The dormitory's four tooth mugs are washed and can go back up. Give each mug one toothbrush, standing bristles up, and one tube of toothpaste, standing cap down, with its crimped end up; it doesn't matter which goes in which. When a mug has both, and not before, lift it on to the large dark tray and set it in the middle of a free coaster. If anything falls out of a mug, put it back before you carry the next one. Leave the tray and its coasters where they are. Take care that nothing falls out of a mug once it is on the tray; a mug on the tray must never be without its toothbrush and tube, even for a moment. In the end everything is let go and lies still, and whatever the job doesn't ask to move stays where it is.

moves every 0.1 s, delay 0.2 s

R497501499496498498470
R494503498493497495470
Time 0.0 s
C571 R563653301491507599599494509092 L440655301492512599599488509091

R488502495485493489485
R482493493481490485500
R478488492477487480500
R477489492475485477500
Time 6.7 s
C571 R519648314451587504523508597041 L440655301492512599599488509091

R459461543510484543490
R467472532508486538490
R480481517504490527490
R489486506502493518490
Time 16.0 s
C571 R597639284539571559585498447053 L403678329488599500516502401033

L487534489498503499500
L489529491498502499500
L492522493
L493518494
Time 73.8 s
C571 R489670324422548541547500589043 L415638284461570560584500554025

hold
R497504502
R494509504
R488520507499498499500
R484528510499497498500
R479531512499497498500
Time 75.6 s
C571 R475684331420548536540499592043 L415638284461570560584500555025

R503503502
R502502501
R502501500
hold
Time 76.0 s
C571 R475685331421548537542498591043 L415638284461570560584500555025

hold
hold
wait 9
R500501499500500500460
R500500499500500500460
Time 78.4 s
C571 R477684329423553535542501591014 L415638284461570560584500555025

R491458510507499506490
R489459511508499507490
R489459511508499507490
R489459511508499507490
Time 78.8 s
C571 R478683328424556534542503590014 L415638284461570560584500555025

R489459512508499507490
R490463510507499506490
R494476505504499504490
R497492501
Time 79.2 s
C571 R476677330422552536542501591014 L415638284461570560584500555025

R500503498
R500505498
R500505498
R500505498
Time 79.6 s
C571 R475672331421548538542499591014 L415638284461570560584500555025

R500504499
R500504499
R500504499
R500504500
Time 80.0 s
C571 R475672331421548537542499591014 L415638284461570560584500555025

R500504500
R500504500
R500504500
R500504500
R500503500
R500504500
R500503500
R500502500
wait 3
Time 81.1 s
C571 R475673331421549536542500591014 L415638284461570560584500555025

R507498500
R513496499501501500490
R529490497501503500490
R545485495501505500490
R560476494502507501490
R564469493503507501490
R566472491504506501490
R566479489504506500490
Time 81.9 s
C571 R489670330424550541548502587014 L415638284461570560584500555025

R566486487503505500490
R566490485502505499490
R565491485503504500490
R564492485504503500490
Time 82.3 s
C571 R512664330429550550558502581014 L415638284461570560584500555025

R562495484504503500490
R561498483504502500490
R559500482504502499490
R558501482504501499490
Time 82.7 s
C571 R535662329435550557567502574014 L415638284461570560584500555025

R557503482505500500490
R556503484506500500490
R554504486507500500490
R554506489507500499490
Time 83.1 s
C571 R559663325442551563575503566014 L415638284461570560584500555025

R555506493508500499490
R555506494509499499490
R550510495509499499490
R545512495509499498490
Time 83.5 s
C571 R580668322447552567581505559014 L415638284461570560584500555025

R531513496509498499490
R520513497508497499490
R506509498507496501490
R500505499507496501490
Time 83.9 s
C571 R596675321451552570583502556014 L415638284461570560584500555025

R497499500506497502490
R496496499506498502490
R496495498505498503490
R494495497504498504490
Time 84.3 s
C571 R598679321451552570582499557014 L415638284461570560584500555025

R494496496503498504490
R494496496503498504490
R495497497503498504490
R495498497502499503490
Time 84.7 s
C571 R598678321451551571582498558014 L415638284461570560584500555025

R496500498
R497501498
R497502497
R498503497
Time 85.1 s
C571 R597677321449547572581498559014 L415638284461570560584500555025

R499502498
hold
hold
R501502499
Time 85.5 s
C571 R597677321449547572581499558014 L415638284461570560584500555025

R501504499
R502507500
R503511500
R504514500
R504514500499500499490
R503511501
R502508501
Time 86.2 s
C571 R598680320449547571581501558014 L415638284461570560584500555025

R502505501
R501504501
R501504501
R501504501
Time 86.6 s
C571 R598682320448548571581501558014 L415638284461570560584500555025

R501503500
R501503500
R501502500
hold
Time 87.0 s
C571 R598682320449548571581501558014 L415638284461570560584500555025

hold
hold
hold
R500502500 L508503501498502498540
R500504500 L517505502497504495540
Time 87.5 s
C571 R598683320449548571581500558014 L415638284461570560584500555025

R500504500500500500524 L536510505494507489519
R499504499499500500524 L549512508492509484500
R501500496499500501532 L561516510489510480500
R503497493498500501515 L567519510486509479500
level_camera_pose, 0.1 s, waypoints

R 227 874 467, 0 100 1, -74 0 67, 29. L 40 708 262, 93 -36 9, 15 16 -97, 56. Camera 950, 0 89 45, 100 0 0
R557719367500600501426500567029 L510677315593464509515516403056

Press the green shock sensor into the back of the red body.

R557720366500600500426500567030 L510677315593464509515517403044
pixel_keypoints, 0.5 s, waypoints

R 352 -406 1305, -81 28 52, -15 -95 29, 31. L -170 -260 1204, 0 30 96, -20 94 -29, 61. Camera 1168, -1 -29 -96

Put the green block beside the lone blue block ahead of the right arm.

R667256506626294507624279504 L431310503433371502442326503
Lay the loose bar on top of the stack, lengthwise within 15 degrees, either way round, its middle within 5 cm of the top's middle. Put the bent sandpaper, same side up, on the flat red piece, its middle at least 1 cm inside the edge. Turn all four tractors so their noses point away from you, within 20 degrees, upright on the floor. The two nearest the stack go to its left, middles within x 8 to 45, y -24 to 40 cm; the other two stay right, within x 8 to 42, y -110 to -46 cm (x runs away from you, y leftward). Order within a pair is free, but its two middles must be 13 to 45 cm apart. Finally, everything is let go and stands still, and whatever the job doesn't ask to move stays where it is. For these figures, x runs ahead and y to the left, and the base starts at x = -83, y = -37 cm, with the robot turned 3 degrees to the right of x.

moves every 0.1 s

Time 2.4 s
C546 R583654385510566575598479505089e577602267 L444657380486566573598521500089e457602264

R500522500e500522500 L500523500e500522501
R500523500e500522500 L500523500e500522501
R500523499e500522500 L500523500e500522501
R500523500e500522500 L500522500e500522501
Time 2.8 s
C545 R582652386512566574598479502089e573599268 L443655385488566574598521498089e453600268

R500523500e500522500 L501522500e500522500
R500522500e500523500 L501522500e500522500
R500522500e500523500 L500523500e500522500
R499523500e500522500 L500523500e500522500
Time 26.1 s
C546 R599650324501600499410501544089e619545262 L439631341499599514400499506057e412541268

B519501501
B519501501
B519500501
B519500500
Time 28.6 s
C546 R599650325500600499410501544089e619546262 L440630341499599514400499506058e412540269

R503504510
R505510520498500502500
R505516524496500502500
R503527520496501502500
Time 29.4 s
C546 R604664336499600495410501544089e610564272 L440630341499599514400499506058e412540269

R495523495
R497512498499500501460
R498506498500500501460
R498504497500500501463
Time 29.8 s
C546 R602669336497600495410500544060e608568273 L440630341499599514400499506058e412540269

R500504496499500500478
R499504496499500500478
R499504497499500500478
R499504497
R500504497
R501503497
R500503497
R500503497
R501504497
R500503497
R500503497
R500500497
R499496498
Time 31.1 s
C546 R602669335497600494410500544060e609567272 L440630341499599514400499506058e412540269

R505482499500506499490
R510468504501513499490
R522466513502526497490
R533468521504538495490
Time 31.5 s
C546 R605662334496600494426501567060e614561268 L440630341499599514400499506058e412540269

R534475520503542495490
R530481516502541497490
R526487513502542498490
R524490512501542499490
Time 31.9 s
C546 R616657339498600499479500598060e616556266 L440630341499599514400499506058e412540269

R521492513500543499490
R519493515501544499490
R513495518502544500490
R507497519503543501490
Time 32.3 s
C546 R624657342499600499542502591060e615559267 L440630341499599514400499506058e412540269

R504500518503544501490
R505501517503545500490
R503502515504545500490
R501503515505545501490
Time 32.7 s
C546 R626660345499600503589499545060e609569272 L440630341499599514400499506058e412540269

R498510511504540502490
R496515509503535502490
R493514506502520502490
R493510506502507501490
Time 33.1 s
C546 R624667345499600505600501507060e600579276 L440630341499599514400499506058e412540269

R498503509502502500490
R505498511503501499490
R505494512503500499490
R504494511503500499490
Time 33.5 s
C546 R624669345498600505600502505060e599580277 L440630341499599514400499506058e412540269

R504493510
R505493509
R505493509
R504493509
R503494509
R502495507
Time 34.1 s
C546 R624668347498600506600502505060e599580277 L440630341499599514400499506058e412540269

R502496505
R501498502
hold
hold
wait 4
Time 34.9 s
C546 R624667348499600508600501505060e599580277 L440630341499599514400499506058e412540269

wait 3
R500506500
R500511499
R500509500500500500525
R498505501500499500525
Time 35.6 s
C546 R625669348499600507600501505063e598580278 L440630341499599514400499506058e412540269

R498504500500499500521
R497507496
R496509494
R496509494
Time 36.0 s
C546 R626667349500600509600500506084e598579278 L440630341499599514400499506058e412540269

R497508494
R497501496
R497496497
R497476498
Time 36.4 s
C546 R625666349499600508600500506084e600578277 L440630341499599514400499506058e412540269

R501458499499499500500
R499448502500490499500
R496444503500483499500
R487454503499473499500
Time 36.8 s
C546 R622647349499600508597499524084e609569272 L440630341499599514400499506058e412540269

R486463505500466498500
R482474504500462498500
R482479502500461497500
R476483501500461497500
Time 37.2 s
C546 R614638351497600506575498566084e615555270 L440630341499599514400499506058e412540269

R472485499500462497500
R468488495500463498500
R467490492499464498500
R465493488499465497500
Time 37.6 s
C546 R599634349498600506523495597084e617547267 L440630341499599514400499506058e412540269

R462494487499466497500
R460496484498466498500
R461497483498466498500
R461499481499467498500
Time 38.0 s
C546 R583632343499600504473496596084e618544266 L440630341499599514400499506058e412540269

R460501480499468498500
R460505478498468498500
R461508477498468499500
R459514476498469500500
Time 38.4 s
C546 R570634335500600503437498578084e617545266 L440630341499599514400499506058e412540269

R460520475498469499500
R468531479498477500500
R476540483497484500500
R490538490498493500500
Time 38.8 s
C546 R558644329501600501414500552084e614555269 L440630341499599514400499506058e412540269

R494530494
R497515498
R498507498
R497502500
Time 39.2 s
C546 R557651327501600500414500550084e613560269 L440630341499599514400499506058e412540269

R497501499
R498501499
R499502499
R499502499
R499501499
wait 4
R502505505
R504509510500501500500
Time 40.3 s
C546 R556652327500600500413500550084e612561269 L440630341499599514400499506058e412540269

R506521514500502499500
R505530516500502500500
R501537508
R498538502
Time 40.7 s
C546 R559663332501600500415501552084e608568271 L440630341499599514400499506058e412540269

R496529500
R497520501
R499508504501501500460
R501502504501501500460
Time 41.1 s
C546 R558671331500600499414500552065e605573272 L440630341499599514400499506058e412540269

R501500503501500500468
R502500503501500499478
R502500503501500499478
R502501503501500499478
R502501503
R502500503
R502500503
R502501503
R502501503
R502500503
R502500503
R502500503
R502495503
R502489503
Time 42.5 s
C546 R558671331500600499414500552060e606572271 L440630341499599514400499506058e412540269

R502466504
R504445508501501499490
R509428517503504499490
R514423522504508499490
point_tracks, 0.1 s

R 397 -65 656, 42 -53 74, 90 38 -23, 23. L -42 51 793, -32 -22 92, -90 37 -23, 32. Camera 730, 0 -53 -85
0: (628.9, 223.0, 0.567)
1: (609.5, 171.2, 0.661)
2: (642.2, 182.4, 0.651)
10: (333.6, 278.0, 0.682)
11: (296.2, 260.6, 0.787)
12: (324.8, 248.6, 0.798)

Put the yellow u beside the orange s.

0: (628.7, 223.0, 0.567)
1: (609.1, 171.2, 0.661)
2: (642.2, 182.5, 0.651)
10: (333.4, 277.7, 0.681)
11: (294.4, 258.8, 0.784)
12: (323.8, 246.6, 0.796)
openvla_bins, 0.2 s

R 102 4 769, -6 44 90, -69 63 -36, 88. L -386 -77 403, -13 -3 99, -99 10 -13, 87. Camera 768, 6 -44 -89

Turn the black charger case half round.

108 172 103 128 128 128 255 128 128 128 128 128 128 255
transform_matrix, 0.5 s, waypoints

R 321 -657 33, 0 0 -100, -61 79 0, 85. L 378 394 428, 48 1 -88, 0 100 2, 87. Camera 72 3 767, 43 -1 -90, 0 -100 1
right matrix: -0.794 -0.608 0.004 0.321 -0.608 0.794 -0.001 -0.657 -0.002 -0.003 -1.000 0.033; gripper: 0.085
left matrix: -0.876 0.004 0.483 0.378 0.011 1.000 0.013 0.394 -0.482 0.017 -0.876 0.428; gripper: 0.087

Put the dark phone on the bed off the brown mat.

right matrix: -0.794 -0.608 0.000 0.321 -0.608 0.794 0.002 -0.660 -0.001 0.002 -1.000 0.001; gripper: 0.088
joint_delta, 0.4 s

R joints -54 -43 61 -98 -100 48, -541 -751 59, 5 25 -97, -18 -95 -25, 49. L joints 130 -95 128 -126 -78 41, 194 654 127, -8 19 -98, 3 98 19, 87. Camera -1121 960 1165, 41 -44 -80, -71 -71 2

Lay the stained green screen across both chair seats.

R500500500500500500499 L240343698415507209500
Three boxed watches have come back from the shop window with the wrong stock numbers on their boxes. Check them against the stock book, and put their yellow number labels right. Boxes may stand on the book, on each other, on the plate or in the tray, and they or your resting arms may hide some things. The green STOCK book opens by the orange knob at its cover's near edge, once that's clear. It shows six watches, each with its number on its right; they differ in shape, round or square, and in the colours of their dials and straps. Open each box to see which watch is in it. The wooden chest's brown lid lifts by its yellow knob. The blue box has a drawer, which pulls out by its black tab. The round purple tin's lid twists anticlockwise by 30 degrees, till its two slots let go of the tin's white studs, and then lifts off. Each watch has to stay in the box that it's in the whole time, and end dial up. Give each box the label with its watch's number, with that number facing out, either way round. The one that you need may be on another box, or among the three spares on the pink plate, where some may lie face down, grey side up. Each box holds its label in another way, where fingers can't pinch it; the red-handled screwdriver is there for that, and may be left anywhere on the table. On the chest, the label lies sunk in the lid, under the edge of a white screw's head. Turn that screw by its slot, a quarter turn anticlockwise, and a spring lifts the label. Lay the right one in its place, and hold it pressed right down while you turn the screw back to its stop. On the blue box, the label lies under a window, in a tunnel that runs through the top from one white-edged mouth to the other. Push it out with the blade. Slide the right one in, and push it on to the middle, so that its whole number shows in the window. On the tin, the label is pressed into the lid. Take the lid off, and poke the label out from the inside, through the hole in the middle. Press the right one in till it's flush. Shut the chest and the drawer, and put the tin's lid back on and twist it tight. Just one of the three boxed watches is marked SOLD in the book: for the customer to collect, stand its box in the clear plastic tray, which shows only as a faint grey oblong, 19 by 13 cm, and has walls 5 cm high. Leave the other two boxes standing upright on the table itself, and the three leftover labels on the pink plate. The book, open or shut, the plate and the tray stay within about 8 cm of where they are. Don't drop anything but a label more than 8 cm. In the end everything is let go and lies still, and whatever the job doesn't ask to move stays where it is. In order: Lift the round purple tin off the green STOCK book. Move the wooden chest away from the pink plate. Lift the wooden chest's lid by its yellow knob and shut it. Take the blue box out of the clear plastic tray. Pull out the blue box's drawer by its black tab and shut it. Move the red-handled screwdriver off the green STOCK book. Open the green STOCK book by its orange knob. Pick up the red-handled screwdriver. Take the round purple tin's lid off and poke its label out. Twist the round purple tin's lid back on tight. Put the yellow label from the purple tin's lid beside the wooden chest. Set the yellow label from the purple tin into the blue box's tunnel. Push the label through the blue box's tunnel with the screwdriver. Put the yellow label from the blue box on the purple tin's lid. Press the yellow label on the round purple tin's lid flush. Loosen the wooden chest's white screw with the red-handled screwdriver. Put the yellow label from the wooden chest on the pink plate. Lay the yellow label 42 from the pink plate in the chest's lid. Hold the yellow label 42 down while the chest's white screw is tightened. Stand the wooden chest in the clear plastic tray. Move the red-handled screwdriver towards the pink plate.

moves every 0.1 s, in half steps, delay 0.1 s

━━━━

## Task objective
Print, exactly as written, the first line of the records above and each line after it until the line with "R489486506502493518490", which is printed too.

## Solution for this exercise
The dormitory's four tooth mugs are washed and can go back up. Give each mug one toothbrush, standing bristles up, and one tube of toothpaste, standing cap down, with its crimped end up; it doesn't matter which goes in which. When a mug has both, and not before, lift it on to the large dark tray and set it in the middle of a free coaster. If anything falls out of a mug, put it back before you carry the next one. Leave the tray and its coasters where they are. Take care that nothing falls out of a mug once it is on the tray; a mug on the tray must never be without its toothbrush and tube, even for a moment. In the end everything is let go and lies still, and whatever the job doesn't ask to move stays where it is.

moves every 0.1 s, delay 0.2 s

R497501499496498498470
R494503498493497495470
Time 0.0 s
C571 R563653301491507599599494509092 L440655301492512599599488509091

R488502495485493489485
R482493493481490485500
R478488492477487480500
R477489492475485477500
Time 6.7 s
C571 R519648314451587504523508597041 L440655301492512599599488509091

R459461543510484543490
R467472532508486538490
R480481517504490527490
R489486506502493518490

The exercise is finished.